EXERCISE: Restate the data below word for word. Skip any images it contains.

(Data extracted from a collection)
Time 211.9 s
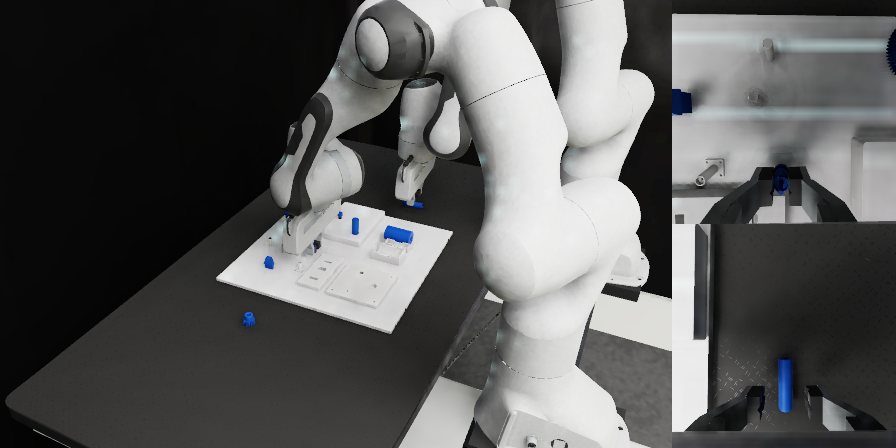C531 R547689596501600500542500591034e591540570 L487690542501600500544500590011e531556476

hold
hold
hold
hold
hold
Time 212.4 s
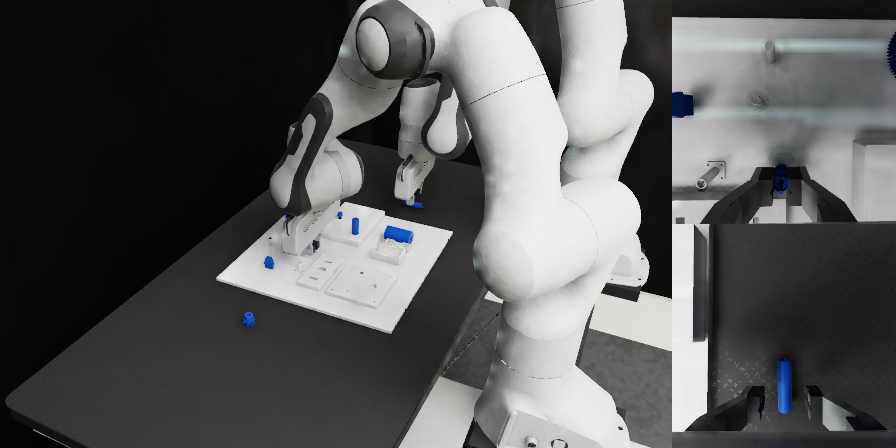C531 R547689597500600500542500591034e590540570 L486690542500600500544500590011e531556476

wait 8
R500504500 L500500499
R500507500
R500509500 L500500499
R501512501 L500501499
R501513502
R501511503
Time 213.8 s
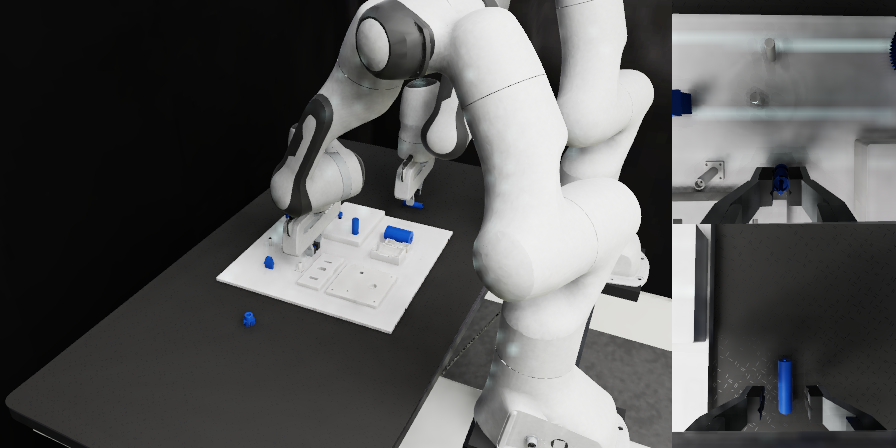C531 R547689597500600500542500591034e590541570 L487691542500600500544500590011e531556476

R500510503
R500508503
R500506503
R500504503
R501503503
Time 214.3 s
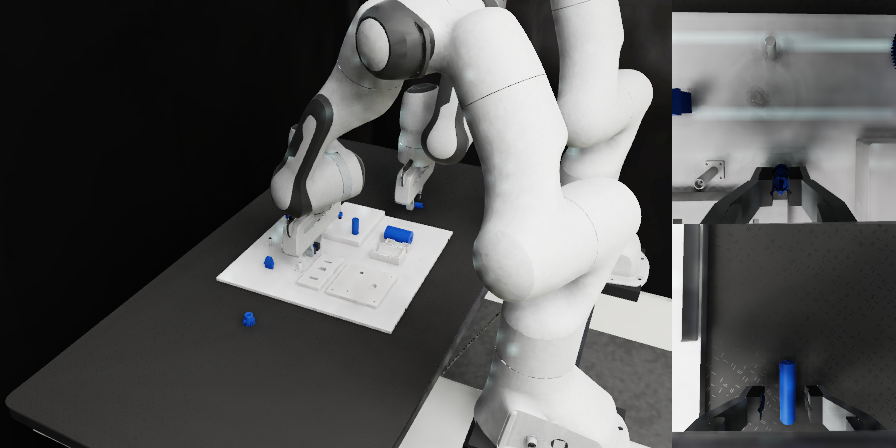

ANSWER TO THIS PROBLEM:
Time 211.9 s
C531 R547689596501600500542500591034e591540570 L487690542501600500544500590011e531556476

hold
hold
hold
hold
hold
Time 212.4 s
C531 R547689597500600500542500591034e590540570 L486690542500600500544500590011e531556476

wait 8
R500504500 L500500499
R500507500
R500509500 L500500499
R501512501 L500501499
R501513502
R501511503
Time 213.8 s
C531 R547689597500600500542500591034e590541570 L487691542500600500544500590011e531556476

R500510503
R500508503
R500506503
R500504503
R501503503
Time 214.3 s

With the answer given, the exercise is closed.